Data! What is it good for?

kurtljohnson · Oct 18, 2016 7:15 PM

As analytic practitioners we rely on data to make judgments in everything we do. But does your data reflect reality? What am I getting at? What more truth is there than raw data? And what is more exciting than turning that data into actionable information? To answer this question, let me tell you a story about myself that some of you might be able to relate to. Over the years I have put on a few excessive pounds that I am trying to get rid of. As a good statistician, I gather data on my progress daily by stepping on the scale. Here is the dirty little secret that most of you can relate to: if I don’t like the number that I see, I often step off the scale and get back on and guess what half the time I see a better answer!

When we get data we are looking at the truth through the prism of a measurement process and just like any other process it can have issues with Precision (variability) and Accuracy (bias). This begs the question of what is a data geek supposed to do? Luckily JMP supports a process called Gauge R&R that helps us to set up an experiment and understand the Accuracy and Precision of our measurement system.
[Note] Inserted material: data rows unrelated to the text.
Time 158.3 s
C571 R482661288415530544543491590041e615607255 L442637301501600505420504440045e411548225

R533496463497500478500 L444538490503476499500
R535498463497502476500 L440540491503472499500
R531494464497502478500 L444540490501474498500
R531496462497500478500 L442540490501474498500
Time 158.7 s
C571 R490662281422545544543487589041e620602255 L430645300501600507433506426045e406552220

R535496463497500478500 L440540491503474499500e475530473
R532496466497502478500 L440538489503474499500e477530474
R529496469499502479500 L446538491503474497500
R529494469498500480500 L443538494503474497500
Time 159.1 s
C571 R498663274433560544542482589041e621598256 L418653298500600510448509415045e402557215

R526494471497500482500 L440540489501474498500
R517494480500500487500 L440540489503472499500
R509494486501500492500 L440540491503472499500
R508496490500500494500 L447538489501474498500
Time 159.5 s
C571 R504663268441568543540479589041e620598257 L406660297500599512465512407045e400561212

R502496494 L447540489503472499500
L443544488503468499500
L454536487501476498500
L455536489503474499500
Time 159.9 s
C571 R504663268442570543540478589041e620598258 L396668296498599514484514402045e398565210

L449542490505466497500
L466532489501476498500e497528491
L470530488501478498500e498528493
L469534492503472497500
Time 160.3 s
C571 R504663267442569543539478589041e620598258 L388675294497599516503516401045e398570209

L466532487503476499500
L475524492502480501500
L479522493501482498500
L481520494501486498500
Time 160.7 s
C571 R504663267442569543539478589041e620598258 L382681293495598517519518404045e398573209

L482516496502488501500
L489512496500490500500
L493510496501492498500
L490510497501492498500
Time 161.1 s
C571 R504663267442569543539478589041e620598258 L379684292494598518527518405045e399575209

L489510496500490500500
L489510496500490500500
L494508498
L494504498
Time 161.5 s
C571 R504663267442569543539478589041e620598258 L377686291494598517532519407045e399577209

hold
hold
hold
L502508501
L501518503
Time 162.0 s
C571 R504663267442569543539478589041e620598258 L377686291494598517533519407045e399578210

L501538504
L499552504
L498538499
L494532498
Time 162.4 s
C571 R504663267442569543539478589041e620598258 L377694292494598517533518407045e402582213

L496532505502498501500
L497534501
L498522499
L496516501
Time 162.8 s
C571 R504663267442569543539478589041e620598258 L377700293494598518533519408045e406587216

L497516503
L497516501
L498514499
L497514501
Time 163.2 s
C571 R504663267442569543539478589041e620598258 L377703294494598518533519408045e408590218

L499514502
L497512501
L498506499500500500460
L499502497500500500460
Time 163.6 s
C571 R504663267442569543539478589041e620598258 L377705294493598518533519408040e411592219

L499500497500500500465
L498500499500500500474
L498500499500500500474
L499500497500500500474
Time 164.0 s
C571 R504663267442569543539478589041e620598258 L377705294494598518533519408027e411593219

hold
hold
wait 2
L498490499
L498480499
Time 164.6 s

To answer the Accuracy question, we need to obtain the truth by getting a NIST traceable standard. Now this standard should be as representative of what we will be measuring as possible. This can sometimes take a bit of creative thinking as standards usually aren’t objects that we are measuring in our processes. I will leave that discussion for another time, but trust me if you think creatively about what you are measuring you can usually get something that is representative of your process.

Your experiment for estimating the accuracy or bias should be done in a short time frame by measuring the standard multiple times in a short period of time under as similar conditions as possible. This also gives us an estimate of the short term variability called Repeatability. To estimate the bias use the “Distributions” platform in JMP on the measurements you take on the standard.

To understand if the bias is acceptable compare the 95% CI to the true standard and see how that interval corresponds to the standard +/- acceptable bias.

An estimate of the short term variability is the Std Dev from the data you took in the above step. This also gives you a chance to do a preliminary assessment on if the short term variability is too variable for your process or not.

The overall variability of the measurement system is a combination of both the short term and long term variability of your measurement system and can be represented by the equation:

Measurement tool variation (MS) = s²_MS= s²_{Repeatability}+ s²_{Reproducibility}

To understand the long term variability or Reproducibility we need to take measurements over the varying conditions that the measurement system will be used. This may include multiple times of day, multiple days, multiple operators, etc. Be sure to capture your sources of variability in your data table and understand if your variables are crossed or nested. Below is an example data set.

JMP under the Analyze > Quality and Process > Variability / Attribute Gauge Chart does all of your analysis for you.

The output gives us estimates for our variability due to the different sources (useful for making improvements to the process) and an estimate of the Process to Tolerance ratio or P/T ratio. The P/T ratio is the amount of variation due to the measurement system to the length of the distance between the Specification Limits. P/T = 6s_MS/(USL – LSL). The Guidelines for acceptable values of P/T are that it should be less than 30%.

Now that we have an acceptable measurement system we should track it over time via control chart methodologies to ensure it does not drift and become unacceptable.

So in conclusion with the help of JMP we can answer the question of Data! What is it good for? If our P/T ratio and bias are acceptable then our data is worthwhile and trustworthy. Otherwise the answer is absolutely nothing, and I am not going to say it again.